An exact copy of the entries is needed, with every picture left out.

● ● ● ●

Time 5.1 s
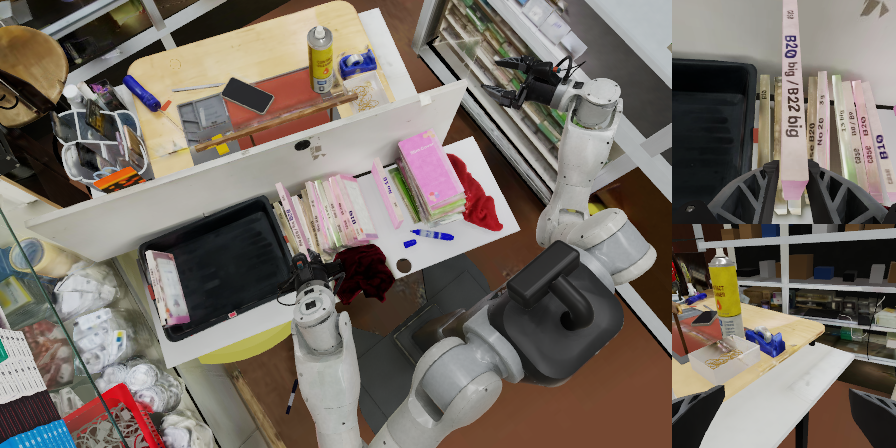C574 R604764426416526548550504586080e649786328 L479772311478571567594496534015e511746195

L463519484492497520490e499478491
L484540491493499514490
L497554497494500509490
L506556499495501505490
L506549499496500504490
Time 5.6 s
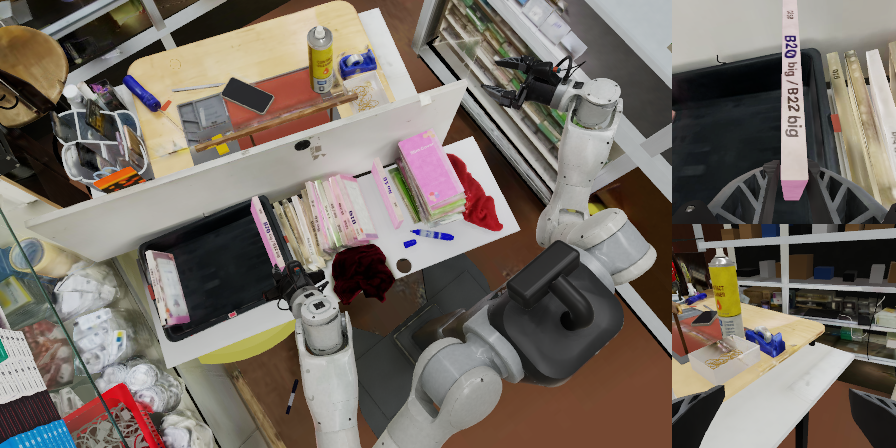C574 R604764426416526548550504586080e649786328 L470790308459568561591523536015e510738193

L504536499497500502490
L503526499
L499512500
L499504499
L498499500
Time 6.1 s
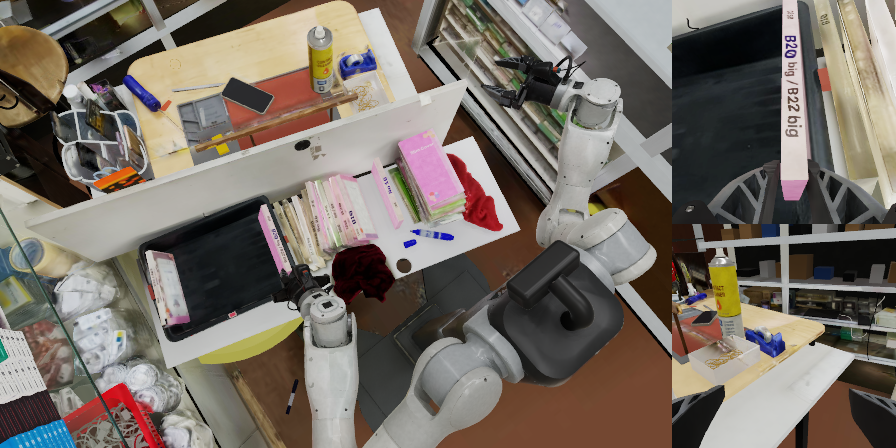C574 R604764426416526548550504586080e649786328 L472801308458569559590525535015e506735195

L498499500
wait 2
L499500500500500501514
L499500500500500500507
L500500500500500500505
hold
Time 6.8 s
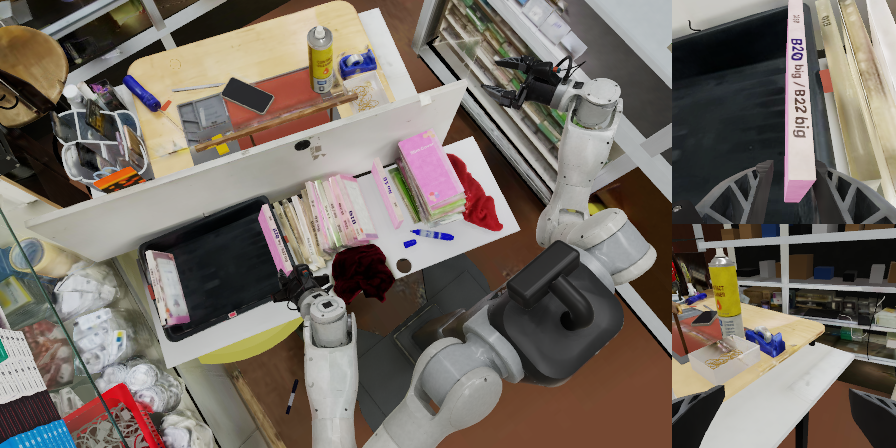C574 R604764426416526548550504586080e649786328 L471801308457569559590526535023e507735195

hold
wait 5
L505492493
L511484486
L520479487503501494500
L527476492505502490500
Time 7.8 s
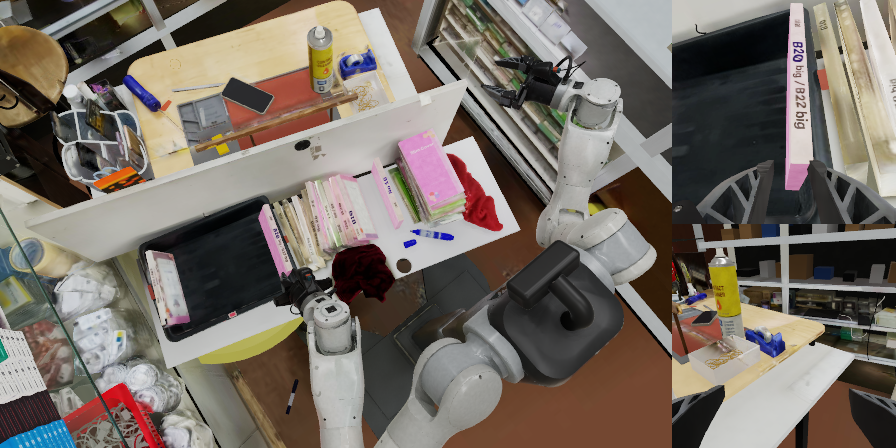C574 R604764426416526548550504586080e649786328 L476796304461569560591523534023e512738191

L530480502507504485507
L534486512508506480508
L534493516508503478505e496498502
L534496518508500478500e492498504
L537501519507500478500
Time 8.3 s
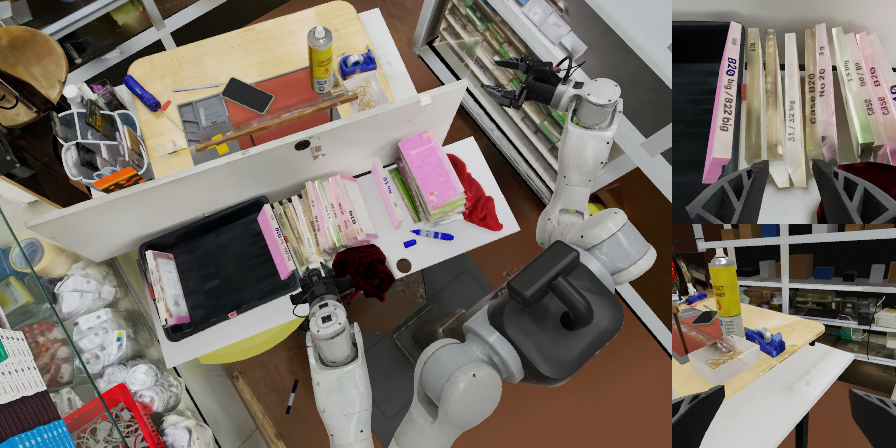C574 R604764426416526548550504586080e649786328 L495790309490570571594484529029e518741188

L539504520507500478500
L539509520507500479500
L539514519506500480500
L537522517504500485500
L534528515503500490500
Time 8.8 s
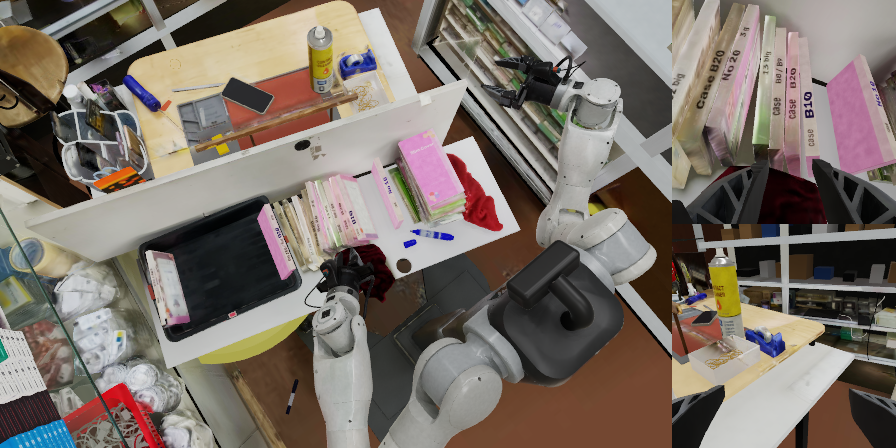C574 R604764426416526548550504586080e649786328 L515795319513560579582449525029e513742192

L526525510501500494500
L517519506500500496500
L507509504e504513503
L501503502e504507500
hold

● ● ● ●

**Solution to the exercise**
Time 5.1 s
C574 R604764426416526548550504586080e649786328 L479772311478571567594496534015e511746195

L463519484492497520490e499478491
L484540491493499514490
L497554497494500509490
L506556499495501505490
L506549499496500504490
Time 5.6 s
C574 R604764426416526548550504586080e649786328 L470790308459568561591523536015e510738193

L504536499497500502490
L503526499
L499512500
L499504499
L498499500
Time 6.1 s
C574 R604764426416526548550504586080e649786328 L472801308458569559590525535015e506735195

L498499500
wait 2
L499500500500500501514
L499500500500500500507
L500500500500500500505
hold
Time 6.8 s
C574 R604764426416526548550504586080e649786328 L471801308457569559590526535023e507735195

hold
wait 5
L505492493
L511484486
L520479487503501494500
L527476492505502490500
Time 7.8 s
C574 R604764426416526548550504586080e649786328 L476796304461569560591523534023e512738191

L530480502507504485507
L534486512508506480508
L534493516508503478505e496498502
L534496518508500478500e492498504
L537501519507500478500
Time 8.3 s
C574 R604764426416526548550504586080e649786328 L495790309490570571594484529029e518741188

L539504520507500478500
L539509520507500479500
L539514519506500480500
L537522517504500485500
L534528515503500490500
Time 8.8 s
C574 R604764426416526548550504586080e649786328 L515795319513560579582449525029e513742192

L526525510501500494500
L517519506500500496500
L507509504e504513503
L501503502e504507500
hold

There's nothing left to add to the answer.